Земля обетованная

Андрей Мужиков
Наконец, зима. Скоро листва облетит
и белый колер заблещет что твой Израиль.
Можно шаги замедлить. Со всеми квит
плюс найдено все, что за целую жизнь украли.

Все равно, у тебя или ты. Теперь
уже и нутро-то просит другого хлеба.
И зрелище снега, когда открываешь дверь,
дает ощущенье того, что, кроме плацебо,

есть панацея. Знаешь ли, а встряхнуть
стоит остывшую к смене сезонов душу.
Мороз, при температуре принятый внутрь,
торс холодит, как белье со двора. И суше

времени нет, чем зима. Говоря "зима",
жаль, опять-таки ищешь кому человека.
По видимости, в пустыне с ее двумя-
тремя людьми, где стреляли, Саид - это эхо.

Можно уйти в загул и летягу поймать,
снежным бабам дать по морковине, в лапы
вечнозелёному дереву сунуть пять
псевдососулек, разбить скелетон о стапель.

Но неохота. Хочется, крап и размер
синих зрачков сужая под кожей, слепо
бельма вперять в эпоху до брр Люмьер,
дагерротипов, - поверхность принять за степень

чистого, что ли, искусства. Только рука
что-то вершила в ту пору, и той же горсткой
все измерялось, чем жаловали, пока
пространство и время складчиной были мозгу.

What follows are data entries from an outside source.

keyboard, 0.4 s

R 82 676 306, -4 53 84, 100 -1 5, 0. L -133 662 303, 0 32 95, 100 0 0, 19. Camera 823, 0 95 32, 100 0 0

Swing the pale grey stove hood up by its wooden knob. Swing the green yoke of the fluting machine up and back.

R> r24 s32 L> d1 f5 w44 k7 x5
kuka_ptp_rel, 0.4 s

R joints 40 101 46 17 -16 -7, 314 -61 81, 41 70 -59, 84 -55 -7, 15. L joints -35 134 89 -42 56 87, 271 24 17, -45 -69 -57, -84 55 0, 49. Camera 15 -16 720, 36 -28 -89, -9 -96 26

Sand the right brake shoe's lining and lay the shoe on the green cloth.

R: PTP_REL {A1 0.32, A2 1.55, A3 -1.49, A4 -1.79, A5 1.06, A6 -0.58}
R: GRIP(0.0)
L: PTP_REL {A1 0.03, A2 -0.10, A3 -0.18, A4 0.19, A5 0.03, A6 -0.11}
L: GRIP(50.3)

Никто не прочтет себе на ночь сказку про
чудо техники в терминах. Смотрят комикс
с киборгом в центре, с центральной, что жизнь - метро,
ходя под себя в 3D-шеломе, как в коме.

Зима. Зима и зима. Повторяя, творя,
словно молитву Исусову в сердце, ноту
для большинства справедливую с декабря
по март, длинноты в упрек обращаю году.

Так мудреное место изустно зубрят,
месят под нёбом и добавляют подболтку,
чтобы густело спитое, а расхоложенный взгляд
зеркало помнил - и не пенял на осколки.